Neal Presa, moderator of the 2012 General Assembly, has convened a Colloquium on Ecclesiology this week at Austin Presbyterian Theological Seminary – the first of three such gatherings he intends to organize to discuss the purpose of the church.
The discussions, from April 23-25, center around seven papers that were written in advance and posted online. The format for the discussions is this: For each paper, the author presents a 20-minute summary; comments are then offered by members of the Austin seminary community and the event planning team; then in a question-and-answer session from those attending in Austin and submitted online by people watching the live-stream
For each session, the Outlook will provide a snapshot of the paper and a few memorable points of the discussion.
Presentation 5: Right Mission
Written and presented by: Heidi Worthen Gamble, mission advocate for Hunger, Poverty and Peacemaking Concerns, Presbytery of the Pacific, Los Angeles
The idea of Missio Dei – the mission of God – has given fresh hope to the church in the West, becoming our reason for being, the center of our church life. We also need to reshape our framework for doing mission – a sometimes painful shift away from a mindset of helping others out of a sense of cultural and class superiority, towards a vision of redemptive justice and peace for all God’s people. Are short term mission trips effective? What is the impact of long-term partnerships of mutuality, accompaniment and self-determination? “Mission is dangerous and messy.” It’s about being in relationship with those who suffer and being willing to sacrifice on their behalf. How can the church articulate a vision for mission that moves from the donor/recipient approach to a relationship that is mutually transformational?

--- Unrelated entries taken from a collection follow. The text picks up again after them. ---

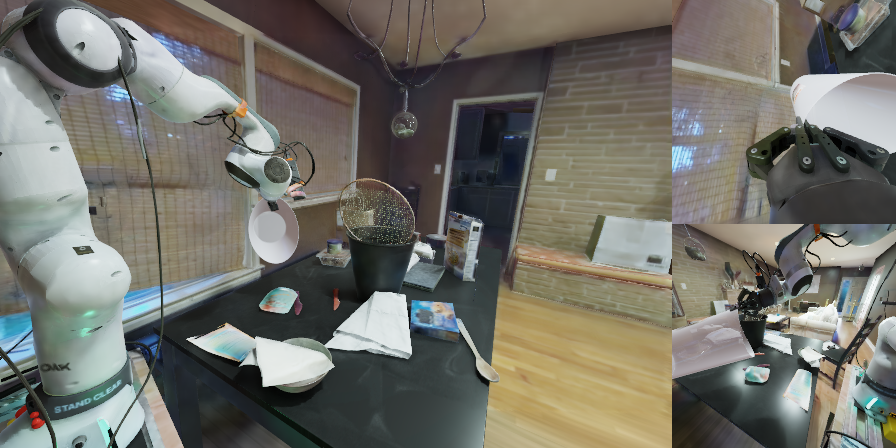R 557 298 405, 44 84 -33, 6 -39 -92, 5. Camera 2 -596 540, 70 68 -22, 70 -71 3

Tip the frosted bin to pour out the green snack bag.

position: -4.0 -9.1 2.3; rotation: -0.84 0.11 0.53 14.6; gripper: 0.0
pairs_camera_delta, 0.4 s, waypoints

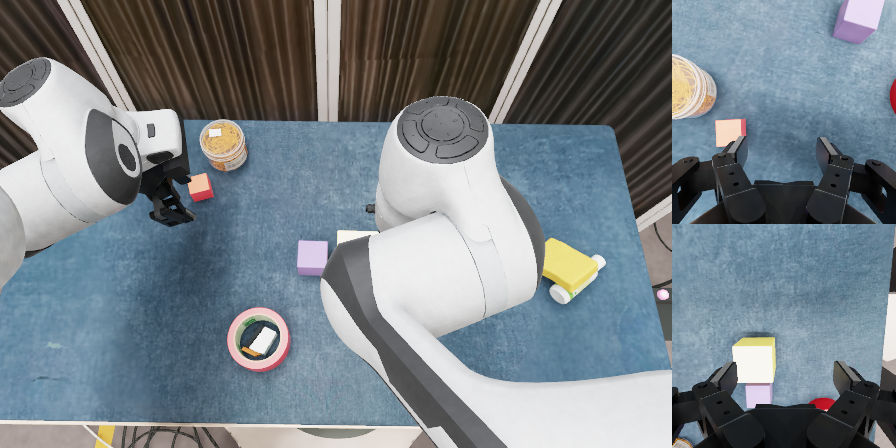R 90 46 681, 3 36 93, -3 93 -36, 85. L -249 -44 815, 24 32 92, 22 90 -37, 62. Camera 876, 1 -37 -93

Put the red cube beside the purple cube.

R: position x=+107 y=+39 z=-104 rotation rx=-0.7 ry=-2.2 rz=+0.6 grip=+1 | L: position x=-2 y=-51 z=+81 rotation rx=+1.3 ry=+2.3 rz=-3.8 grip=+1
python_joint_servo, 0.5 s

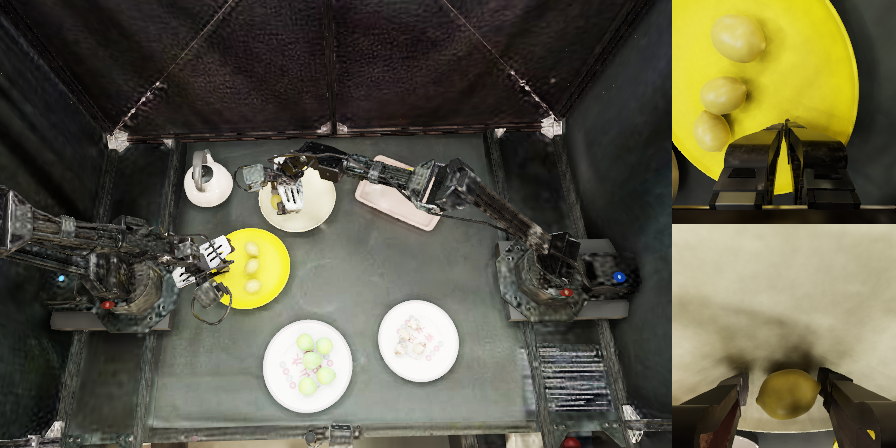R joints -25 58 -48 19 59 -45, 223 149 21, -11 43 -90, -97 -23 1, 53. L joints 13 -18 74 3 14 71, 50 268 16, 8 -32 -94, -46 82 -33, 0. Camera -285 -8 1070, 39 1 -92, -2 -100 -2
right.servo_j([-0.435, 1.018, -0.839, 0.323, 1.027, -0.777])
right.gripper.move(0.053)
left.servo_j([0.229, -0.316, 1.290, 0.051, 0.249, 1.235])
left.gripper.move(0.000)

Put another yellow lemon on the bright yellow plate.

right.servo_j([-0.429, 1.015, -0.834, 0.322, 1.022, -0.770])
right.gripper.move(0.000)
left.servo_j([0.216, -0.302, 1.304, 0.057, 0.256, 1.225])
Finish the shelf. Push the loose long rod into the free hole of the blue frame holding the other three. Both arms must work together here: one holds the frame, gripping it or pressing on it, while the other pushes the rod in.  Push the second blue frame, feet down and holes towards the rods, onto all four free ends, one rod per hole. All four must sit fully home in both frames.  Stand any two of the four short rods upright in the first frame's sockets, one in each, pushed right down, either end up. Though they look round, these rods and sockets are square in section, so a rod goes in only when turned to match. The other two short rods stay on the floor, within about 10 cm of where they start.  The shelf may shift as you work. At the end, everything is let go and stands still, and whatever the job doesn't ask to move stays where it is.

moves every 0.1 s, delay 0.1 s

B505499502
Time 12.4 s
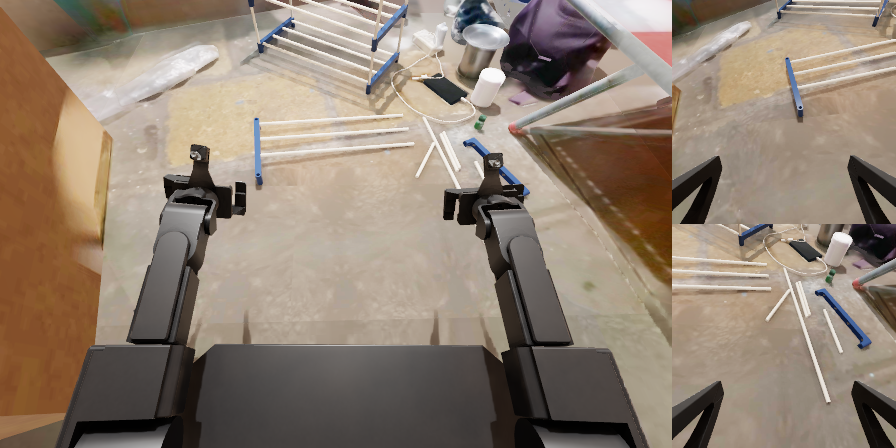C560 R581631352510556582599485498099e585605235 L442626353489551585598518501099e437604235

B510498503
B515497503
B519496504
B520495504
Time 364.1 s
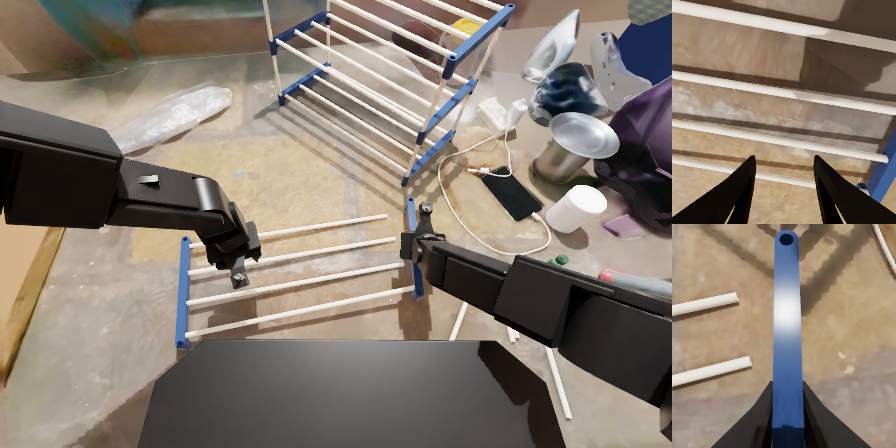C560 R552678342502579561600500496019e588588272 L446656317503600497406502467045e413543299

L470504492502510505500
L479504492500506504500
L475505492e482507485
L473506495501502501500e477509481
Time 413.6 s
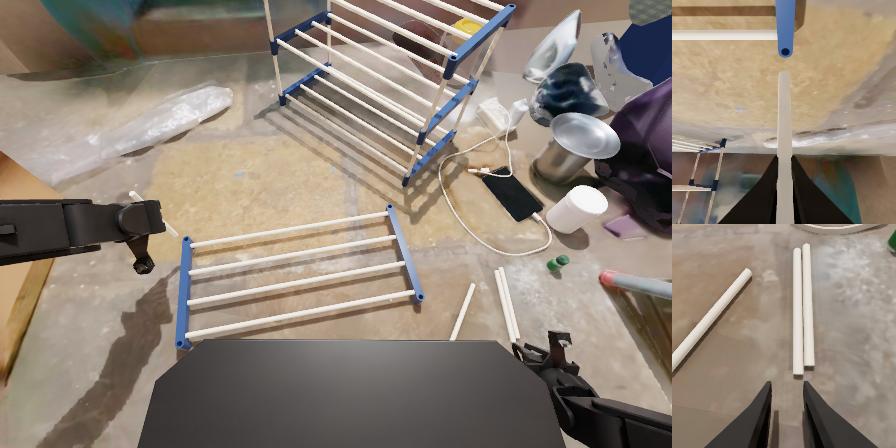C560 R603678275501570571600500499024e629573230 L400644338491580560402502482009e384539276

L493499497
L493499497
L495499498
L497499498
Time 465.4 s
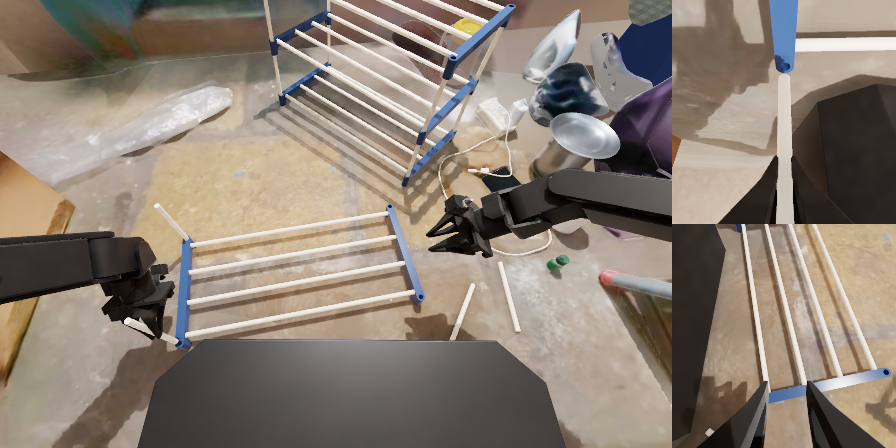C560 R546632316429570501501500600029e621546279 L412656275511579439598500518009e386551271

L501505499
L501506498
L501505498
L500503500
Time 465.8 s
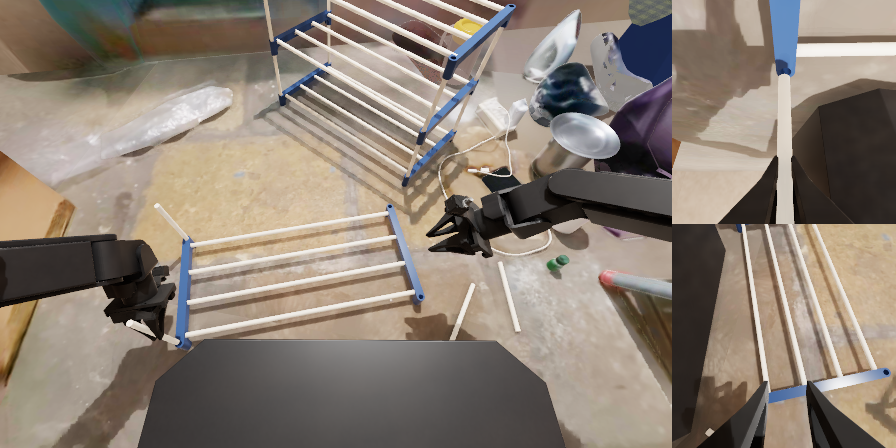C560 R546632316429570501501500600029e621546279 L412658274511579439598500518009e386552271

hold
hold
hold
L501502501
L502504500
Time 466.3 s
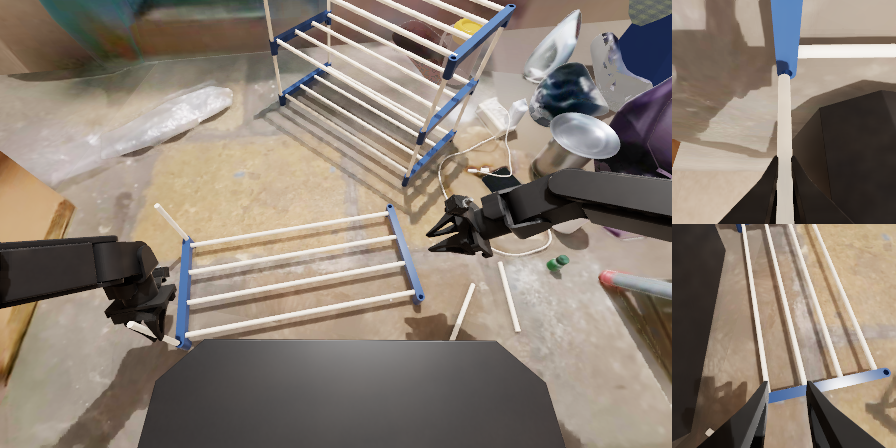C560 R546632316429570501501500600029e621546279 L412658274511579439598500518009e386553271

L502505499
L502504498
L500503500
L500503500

To build those relationships “is a spiritual and cultural discipline and it is labor-intesnive,” Gamble told the colloquium April 24. “We have so much to learn and to unlearn.”
Ideas from responses:
Paralysis. Ruth Elswood, a student at Austin seminary, spoke of the dangers of the “halo effect,” the self-satisfying feeling of being heroic rescuers, arising from short-term mission trips which may actually increase dependency and do little to help. But she also warned of the danger of paralysis – of well-meaning people who, worried about that dynamic, are “shocked into inaction,” and stand frozen in response to injustice.
Fair food. Elswood also spoke of the powerful witness provided by the involvement of people of faith with the campaign led by the Coalition of Immokalee Workers in Florida, who have been pressuring supermarket and restaurant chains to pay higher prices for the tomatoes that migrant workers pick. These Central American and Haitian immigrants “hold little power and are largely invisible to most of us,” Elswood said, “clinging to the margins so they will not be deported back to lives of even more extreme poverty than they face in the fields of Florida.” They also are advocating for change – effectively, having won commitments from a series of restaurants and grocery stores that will result in higher wages for the migrants laboring in the fields. By standing with them, in marches and peaceful demonstrations, praying in the produce departments of grocery stores, pastors and other people of faith draw the attention of their neighbors. They see that “this must be a God who inspires, strengthens, teaches and, above all, cares for God’s people,” Elswood said. “Worship occurs in many settings, not only in our sanctuaries.”
Prayer. Changing from a benefactor/recipient relationship to one of mutuality can be difficult for all involved and takes time. “It needs to be an ongoing journey,” involving the learning of names, the building of friendships and trust, the willingness to accompany one another, Gamble said. Before she went to serve as co-pastor of a mission church in Alaska, a cousin experienced in international mission work gave her advice that proved invaluable: “Just keep praying.”